In the other direction, it’s probably better not to introduce an abstraction if:

It requires introducing a function with a lot of arguments.
It significantly increases the number of lines of code when you first introduce it at one call site.
The abstraction is significantly complicated by different needs from different call sites.

In general, I think it’s worth erring on the side of not abstracting. If you’re not feeling the pain of not abstracting, it’s probably fine.

For example, here’s some code I often write variations ofI work on test-case reduction, so this sort of thing comes up a lot. I’m aware that almost nobody else regularly needs to write code that looks like this. Also yes I’m aware of the quadratic nature of this code. It’s fine, I promise. It’s not accidentally quadratic, it’s intrinsically quadratic because the can_delete checks are already O(n) and have much higher constant factors.:

i = 0
while i < len(ls):
    if can_delete(ls, i):
        del ls[i]
    else:
        i += 1

And this code is a bit fiddly and I could definitely do something along the lines of:

class DeletableListIterator:
    def __init__(self, ls):
        self.ls = ls
        self.i = 0

    def __iter__(self):
        while self.i < len(self.ls):
            yield self.i
            i += 1

    def delete(self):
        del self.ls[self.i]
        self.i -= 1

And then I could use this as:

list_iterator = DeletableListIterator(ls)
for i in list_iterator:
    if can_delete(ls, i):
        list_iterator.delete()

And it’s not really an improvement. I find this if anything slightly harder to follow than the original, though there’s not much in it. But more importantly, sometimes I want to write code like the following:

i = 0
while i < len(ls):
    if can_delete(ls, i, i + k):
        del ls[i:i+k]
    else:
        i += 1

And now I need to fiddle with the implementation to support this too.

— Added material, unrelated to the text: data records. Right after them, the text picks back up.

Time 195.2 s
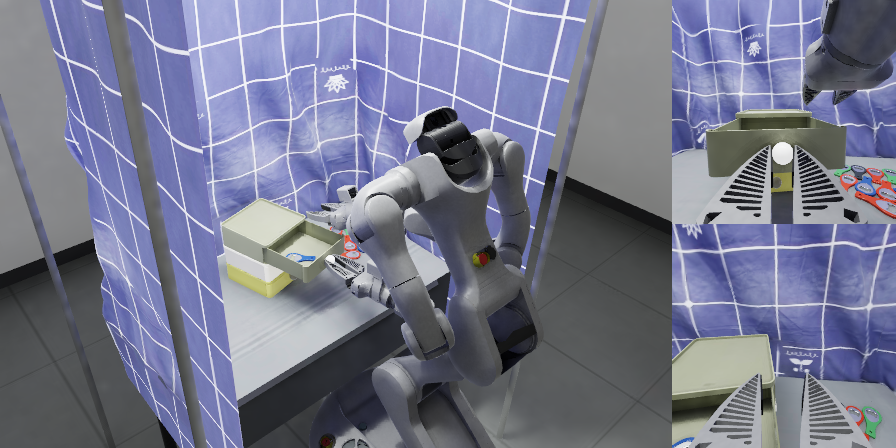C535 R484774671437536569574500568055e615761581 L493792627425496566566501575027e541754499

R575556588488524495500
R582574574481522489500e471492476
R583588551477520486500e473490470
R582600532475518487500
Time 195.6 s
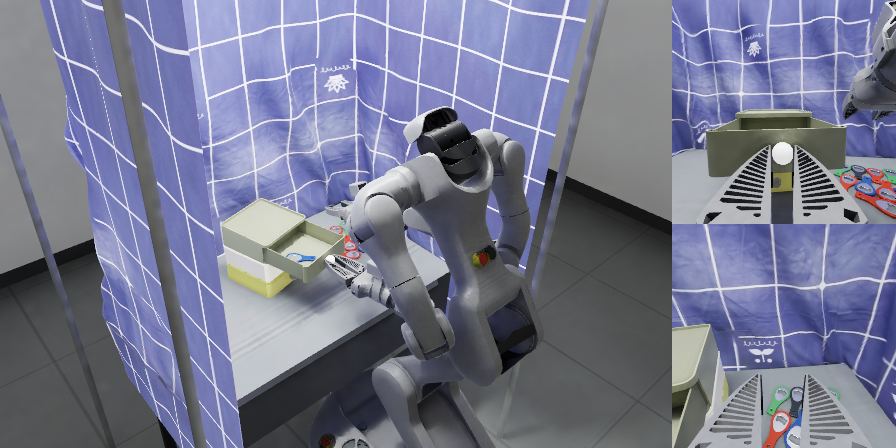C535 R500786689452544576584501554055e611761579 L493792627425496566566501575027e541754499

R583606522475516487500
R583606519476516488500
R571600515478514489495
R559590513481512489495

There is almost certainly an abstraction that would make support this well - e.g. from what I know of C++’s iterator protocol it seems probably actually quite good for this.

But also… this code is fine without it? It’s a bit weird, and slightly ugly, but it’s not actually hard to get right, it’s not a lot longer than it needs to be, and once you’re familiar with the pattern it’s pretty straightforward to work with.

None of this is to discourage you from creating abstractions in general. I’m a big fan of well factored code. But it’s easy to abstract too much, or abstract the wrong things, and I think paying attention to what’s irritating about working on your codebase and fixing that is a good way to prioritise.